Other important agreements fell through in subsequent years, including the Intermediate-Range Nuclear Forces (INF) treaty, which Washington dropped in 2019, accusing Russia of non-compliance.

“With regard to disarmament, apart from New START, it is all in ruins,” Grand said, referring to a Barack Obama-era deal with Russia to reduce the number of weapons, missiles, bombers and launchers.

‘Extremely dangerous crisis’

India, North Korea and Pakistan, along with the five recognized powers, also possess nuclear weapons, while Israel is widely believed to have so, though never officially acknowledged it.

North Korea has increasingly conducted missile tests this year, continuing its pursuit of an independent nuclear deterrent that began in 2003 after pulling out of the Non-Proliferation Treaty (NPT).

Washington, Seoul and Tokyo all believe that a seventh nuclear weapon test by Pyongyang is imminent.

The isolated dictatorship announced a new nuclear doctrine in September, making it clear it would never give up the weapons and that they could already be used.

“We are going to see a very dangerous crisis in Asia,” Chung Min Lee, a researcher at the Carnegie Endowment for International Peace, told a recent Paris conference.

Non-nuclear countries in the region fear that the security provided by the US nuclear umbrella is eroding.

“If you imagine extended resistance as a water balloon, today there are some significant holes in the water balloon and water is seeping in,” he said.

China’s nuclear stockpile is also growing, with the Pentagon estimating that it could top 1,000 warheads – roughly the same number of US bombs – within a decade.

And in the Middle East, the struggle to revive the 2015 nuclear deal with Iran, faltering from its brutal suppression of recent protests at home, has revived fears that Tehran may soon cross the “threshold” of building a bomb. State” can be formed.

spread fear

In August, a joint declaration by 191 countries at a UN conference on the future of the NPT was blocked by Russia at the last minute.

A French diplomat reported “extraordinarily aggressive nuclear rhetoric” from Moscow and “disdain” for the treaty.

“We saw a break in the attitude of Russia, which has historically been supportive of the NPT,” the diplomat said.

The diplomat said China was “very vocal”, offering “very crude condemnation” of the US-UK-Australia AUKUS Pacific alliance, which will deliver nuclear-powered submarines to Canberra.

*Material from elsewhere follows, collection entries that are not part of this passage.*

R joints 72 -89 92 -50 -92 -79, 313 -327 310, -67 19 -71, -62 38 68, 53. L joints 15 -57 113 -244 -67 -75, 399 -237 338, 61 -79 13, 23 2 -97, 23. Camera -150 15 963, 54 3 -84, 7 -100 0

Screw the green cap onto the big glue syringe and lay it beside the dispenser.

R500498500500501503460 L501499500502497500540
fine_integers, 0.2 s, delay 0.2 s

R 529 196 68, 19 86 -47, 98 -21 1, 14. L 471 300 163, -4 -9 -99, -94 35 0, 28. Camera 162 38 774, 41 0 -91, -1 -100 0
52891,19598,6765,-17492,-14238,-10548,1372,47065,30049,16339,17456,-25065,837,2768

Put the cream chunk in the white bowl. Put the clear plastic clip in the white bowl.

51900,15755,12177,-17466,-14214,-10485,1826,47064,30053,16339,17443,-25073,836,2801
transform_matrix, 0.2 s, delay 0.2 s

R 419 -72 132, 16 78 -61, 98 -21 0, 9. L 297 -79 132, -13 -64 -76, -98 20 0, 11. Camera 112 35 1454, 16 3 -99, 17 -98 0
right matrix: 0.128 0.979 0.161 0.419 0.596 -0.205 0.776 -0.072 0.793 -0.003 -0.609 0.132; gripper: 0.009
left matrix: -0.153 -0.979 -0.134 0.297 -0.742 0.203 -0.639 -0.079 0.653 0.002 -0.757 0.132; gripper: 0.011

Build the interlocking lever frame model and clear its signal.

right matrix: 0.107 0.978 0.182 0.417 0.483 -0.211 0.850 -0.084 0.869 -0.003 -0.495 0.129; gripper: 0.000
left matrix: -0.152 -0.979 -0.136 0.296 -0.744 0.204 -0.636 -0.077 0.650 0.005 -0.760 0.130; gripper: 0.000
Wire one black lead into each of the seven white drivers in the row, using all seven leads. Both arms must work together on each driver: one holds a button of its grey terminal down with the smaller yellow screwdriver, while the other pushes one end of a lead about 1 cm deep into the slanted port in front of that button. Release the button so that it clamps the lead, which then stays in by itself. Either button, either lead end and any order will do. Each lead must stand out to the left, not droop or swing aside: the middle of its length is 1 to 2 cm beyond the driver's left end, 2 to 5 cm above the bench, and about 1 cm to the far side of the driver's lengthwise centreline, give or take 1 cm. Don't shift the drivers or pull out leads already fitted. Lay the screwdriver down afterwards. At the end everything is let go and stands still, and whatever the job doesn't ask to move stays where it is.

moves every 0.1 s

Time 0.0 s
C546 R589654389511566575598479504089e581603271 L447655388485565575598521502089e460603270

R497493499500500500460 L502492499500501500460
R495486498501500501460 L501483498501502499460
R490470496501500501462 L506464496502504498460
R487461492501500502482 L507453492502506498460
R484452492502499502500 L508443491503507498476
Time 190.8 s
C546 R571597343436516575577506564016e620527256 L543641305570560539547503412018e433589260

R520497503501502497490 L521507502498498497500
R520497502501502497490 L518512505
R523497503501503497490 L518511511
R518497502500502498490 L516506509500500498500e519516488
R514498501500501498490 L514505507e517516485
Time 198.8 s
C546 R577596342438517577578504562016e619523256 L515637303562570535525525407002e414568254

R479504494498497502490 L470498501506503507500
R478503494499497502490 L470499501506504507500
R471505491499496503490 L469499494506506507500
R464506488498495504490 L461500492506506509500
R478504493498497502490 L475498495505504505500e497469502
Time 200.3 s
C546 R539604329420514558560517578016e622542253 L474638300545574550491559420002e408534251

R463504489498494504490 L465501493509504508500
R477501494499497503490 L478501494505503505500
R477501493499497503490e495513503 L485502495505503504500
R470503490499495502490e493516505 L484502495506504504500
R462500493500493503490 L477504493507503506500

Beijing claimed that the alliance risked further nuclear proliferation, while failing to “address doubts about the ambiguity of its own nuclear doctrine or the speed at which its arsenal is growing”.

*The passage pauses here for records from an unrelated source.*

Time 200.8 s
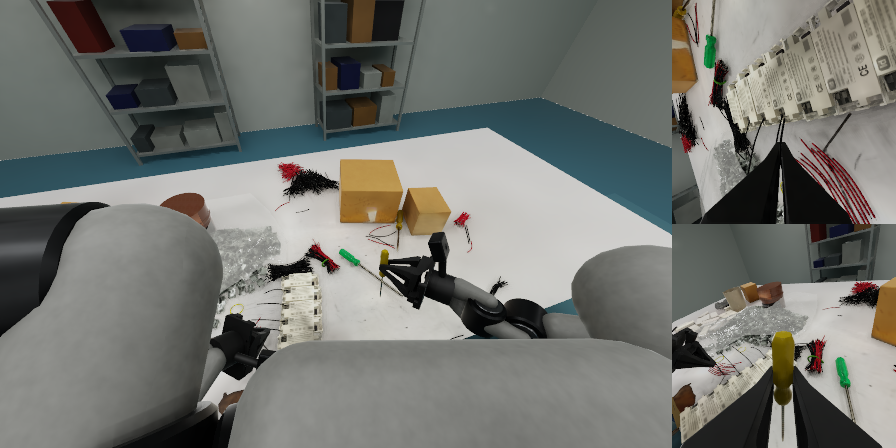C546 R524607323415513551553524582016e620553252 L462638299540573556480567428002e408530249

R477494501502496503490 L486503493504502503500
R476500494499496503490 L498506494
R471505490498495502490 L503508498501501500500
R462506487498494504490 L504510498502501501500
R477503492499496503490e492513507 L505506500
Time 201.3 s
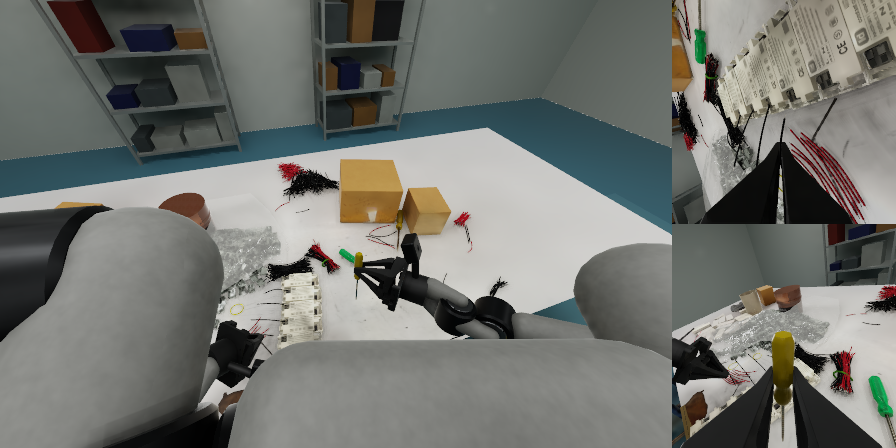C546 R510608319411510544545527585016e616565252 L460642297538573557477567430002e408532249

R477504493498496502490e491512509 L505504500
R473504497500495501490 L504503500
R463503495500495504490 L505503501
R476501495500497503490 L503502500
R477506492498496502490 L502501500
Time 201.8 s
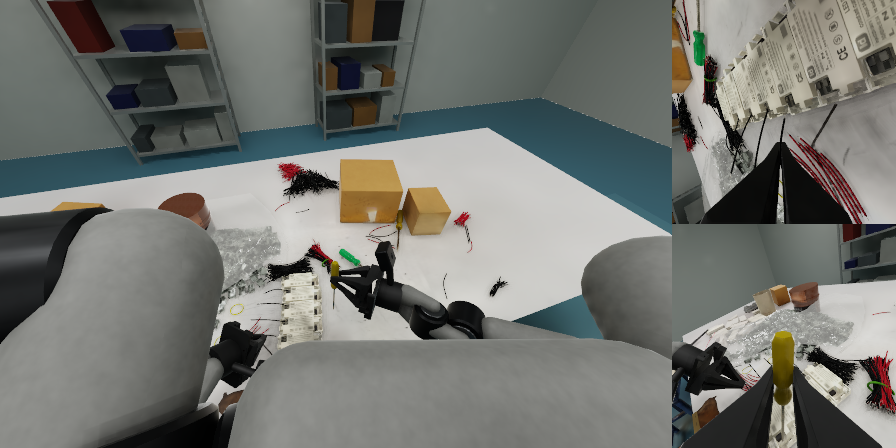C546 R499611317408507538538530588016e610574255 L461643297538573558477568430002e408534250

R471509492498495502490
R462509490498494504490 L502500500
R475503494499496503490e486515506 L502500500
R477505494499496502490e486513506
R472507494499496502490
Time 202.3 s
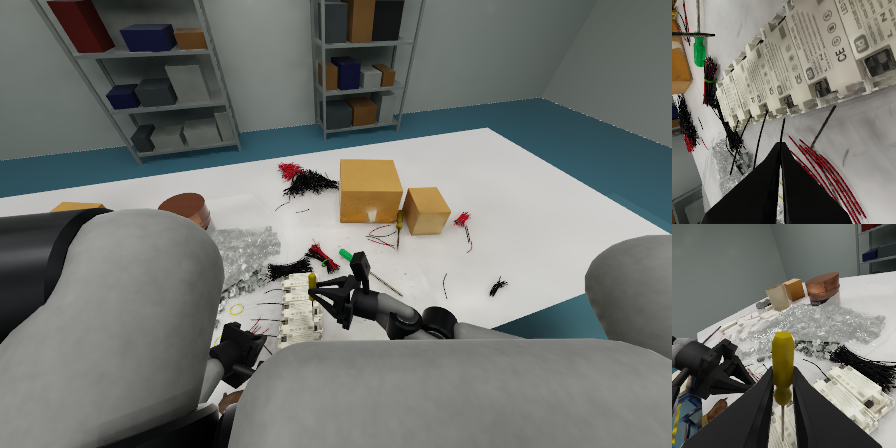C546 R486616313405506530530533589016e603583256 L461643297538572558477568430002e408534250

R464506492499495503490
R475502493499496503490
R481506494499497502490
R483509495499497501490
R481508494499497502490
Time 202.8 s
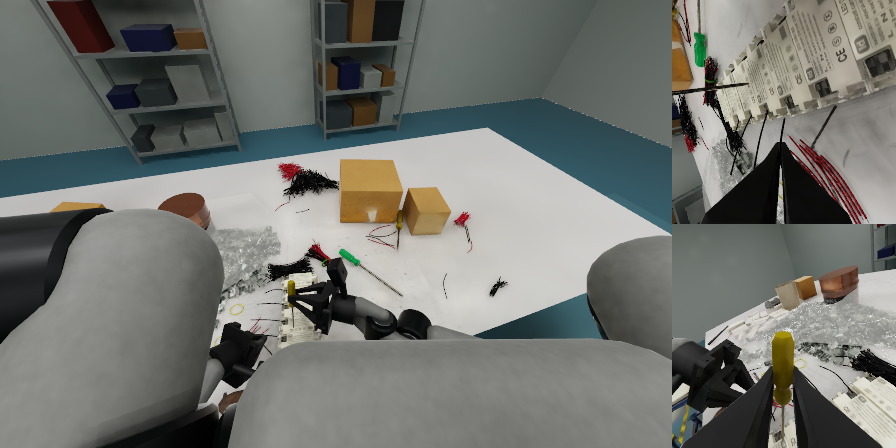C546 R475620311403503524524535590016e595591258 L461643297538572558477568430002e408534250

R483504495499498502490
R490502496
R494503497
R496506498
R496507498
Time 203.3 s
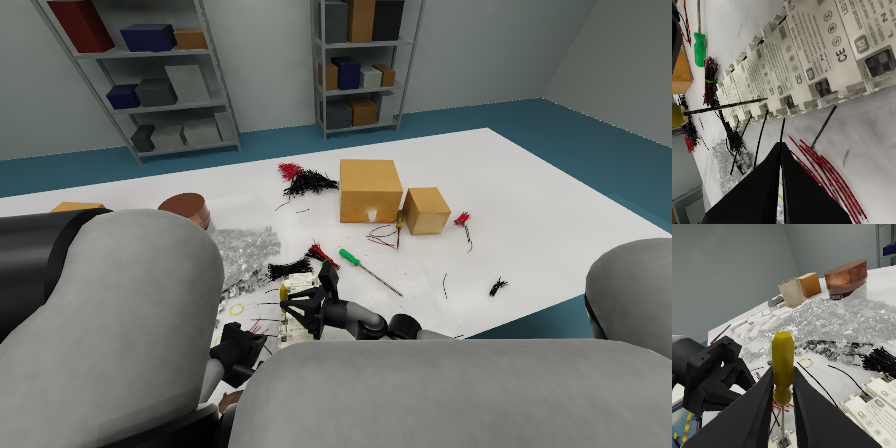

The invasion of Ukraine, a country that voluntarily gave up nuclear weapons, by its nuclear-armed neighbor has raised fears of proliferation.

“Today, countries like Japan or South Korea can legitimately ask whether” they need a bomb of their own, said Jean-Louis Lozier, the former head of France’s nuclear forces.

“The same is true in the Middle East of Saudi Arabia, Turkey and Egypt,” he added.

(Except for the headline, this story has not been edited by NDTV staff and is published from a syndicated feed.)